Однако не было никакой уверенности в том, что вдохновение, снизошедшее на них накануне, вернется в эту ночь снова. Кроме того, сегодня у него и Джедрека были другие дела. И только когда один из местных трактирщиков предложил им двойную плату за повторное исполнение «Гимна», Кадел понял, что у него нет выбора. Не то чтобы они с Джедреком очень нуждались в деньгах. Но их считали странствующими музыкантами, а ни один странствующий музыкант не мог отказаться от таких денег, не возбудив подозрения.
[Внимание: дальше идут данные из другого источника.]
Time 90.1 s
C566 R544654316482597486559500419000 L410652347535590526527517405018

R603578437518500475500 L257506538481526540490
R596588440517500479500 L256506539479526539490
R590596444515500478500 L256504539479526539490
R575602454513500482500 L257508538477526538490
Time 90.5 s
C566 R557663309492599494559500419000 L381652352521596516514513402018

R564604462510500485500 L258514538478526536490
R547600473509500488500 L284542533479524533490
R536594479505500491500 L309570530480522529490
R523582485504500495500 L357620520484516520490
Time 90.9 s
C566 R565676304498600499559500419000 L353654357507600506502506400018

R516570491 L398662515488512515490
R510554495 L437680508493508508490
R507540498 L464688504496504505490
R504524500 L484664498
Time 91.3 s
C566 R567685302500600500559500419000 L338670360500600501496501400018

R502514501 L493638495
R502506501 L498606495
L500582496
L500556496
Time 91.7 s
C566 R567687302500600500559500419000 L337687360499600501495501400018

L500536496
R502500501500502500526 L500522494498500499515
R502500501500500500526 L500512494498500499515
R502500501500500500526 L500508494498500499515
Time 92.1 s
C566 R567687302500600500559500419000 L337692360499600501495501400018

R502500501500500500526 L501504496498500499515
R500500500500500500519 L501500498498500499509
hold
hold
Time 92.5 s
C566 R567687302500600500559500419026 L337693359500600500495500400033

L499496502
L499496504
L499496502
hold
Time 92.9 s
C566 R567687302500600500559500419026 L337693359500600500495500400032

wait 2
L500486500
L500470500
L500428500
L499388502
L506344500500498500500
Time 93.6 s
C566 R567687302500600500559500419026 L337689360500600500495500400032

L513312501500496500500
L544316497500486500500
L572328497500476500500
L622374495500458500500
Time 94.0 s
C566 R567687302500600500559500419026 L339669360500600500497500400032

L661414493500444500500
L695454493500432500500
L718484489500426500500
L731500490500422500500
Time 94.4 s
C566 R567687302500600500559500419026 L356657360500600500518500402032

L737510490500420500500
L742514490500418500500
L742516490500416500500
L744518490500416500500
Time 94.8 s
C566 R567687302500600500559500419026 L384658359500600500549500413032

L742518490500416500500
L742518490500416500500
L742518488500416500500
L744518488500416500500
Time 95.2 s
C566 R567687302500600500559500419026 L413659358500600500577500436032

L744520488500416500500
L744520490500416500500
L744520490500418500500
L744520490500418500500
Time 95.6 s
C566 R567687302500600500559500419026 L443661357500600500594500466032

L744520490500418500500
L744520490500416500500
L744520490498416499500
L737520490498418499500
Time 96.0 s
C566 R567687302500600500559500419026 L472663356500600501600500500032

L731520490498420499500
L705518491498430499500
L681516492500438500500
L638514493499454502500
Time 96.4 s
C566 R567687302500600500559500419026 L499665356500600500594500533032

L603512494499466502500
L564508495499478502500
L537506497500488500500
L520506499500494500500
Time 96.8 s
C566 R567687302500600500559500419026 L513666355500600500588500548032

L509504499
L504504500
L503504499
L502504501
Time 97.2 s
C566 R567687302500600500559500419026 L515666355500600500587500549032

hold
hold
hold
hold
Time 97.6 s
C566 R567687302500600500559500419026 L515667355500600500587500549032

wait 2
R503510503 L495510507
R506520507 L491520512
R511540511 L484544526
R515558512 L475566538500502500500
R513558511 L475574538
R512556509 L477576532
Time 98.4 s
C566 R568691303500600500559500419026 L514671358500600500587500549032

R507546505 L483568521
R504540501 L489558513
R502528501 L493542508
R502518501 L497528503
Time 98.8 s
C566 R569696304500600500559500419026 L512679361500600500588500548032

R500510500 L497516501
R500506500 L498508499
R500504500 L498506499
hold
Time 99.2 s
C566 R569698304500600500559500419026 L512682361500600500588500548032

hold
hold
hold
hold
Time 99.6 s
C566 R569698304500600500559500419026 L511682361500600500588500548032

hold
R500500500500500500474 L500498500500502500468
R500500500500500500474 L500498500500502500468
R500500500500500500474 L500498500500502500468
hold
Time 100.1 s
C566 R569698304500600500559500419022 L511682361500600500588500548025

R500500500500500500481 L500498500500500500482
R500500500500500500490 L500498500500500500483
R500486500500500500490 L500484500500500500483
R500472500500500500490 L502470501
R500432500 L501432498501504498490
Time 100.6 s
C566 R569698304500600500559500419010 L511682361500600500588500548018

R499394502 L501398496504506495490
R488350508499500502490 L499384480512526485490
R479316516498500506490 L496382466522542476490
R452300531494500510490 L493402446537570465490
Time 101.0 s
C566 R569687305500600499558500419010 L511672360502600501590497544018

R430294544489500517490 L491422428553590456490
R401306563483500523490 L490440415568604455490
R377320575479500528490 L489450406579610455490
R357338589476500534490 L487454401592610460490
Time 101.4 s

И вот он снова исполнял «Плач» — и, к великому своему удивлению, пел еще лучше, чем вчера. Все они пели лучше. Об этом красноречиво свидетельствовали лица слушателей. Даже в слабом исполнении «Гимн» оставался потрясающим душу музыкальным произведением, способным исторгнуть слезы у самой равнодушной публики. Но в исполнении мастеров он поражал своей возвышенной красотой и возбуждал в сердцах ту же страсть, тоску и горе, о которых рассказывал.
«Гимн» повествовал о любви Паньи, девушки из племени кирси, и Илиаса, юноши из племени инди. Боги Кирсар и Ин, создавшие эти два народа, издавна ненавидели друг друга и потому запретили кирси и инди смешиваться. Но любовь Паньи и Илиаса оказалась сильнее страха перед великими богами. Скоро Панья зачала, и в сердце Кирсара запылала ярость, словно огненный магический дар, которым обладали многие люди его племени. Все знали, что женщины-кирси слишком хрупки, чтобы рожать детей от мужчин-инди. В свой срок Панья разрешилась от бремени прелестной девочкой, но сама умерла во время родов. Потеряв возлюбленную и не сумев найти утешение в рождении дочери, Илиас покончил с собой, надеясь встретиться с Паньей в Царстве Байана.